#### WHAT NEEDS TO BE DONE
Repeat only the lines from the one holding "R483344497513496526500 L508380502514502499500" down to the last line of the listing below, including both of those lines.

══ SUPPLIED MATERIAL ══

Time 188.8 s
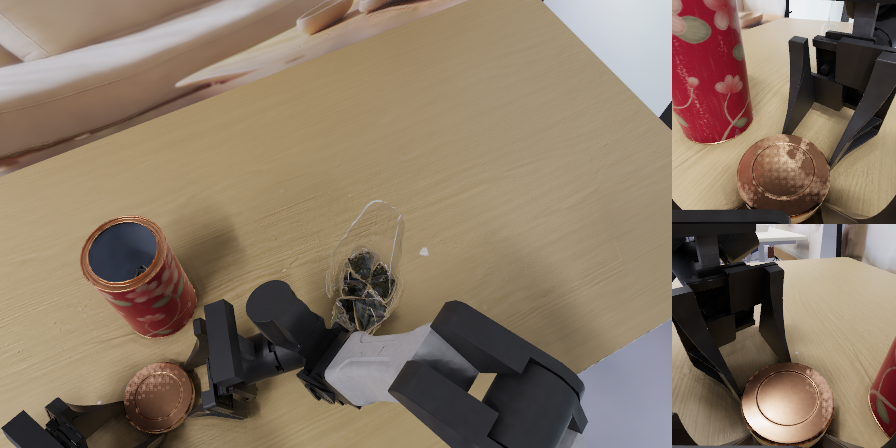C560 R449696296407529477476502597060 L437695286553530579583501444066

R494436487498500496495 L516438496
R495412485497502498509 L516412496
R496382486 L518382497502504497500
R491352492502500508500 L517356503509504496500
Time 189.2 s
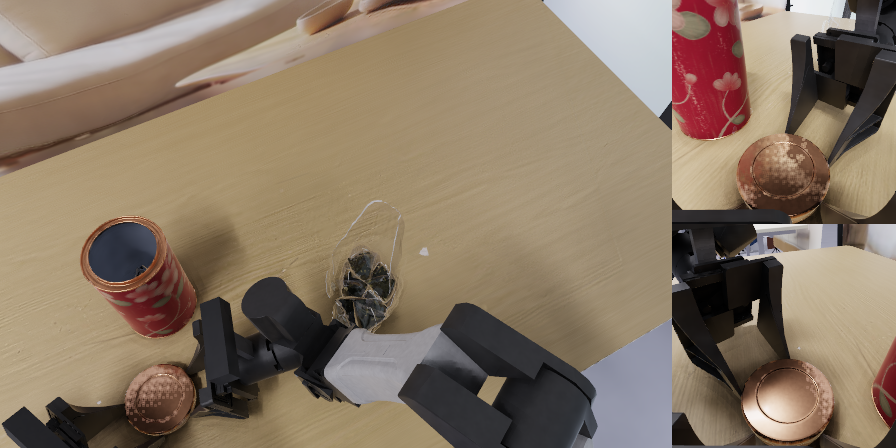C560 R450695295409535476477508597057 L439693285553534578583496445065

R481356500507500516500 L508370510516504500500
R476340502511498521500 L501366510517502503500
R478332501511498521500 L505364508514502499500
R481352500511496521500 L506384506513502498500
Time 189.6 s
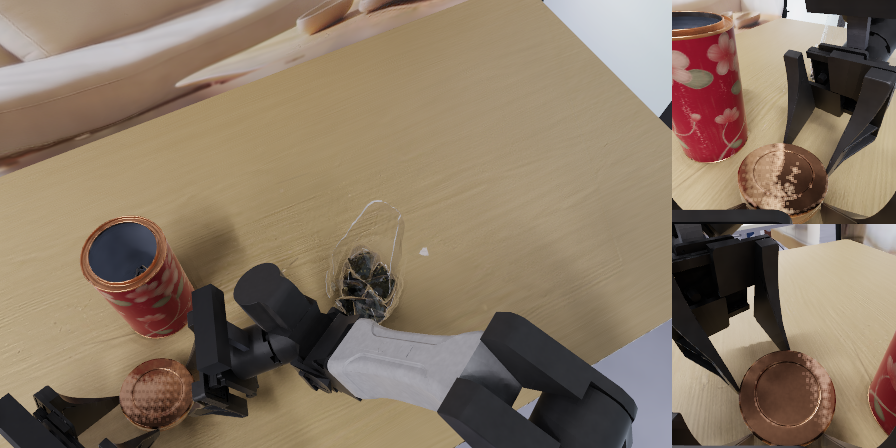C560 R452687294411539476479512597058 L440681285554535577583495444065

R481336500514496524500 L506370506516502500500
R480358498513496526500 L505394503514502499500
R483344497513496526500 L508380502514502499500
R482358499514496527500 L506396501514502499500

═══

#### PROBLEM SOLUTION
R483344497513496526500 L508380502514502499500
R482358499514496527500 L506396501514502499500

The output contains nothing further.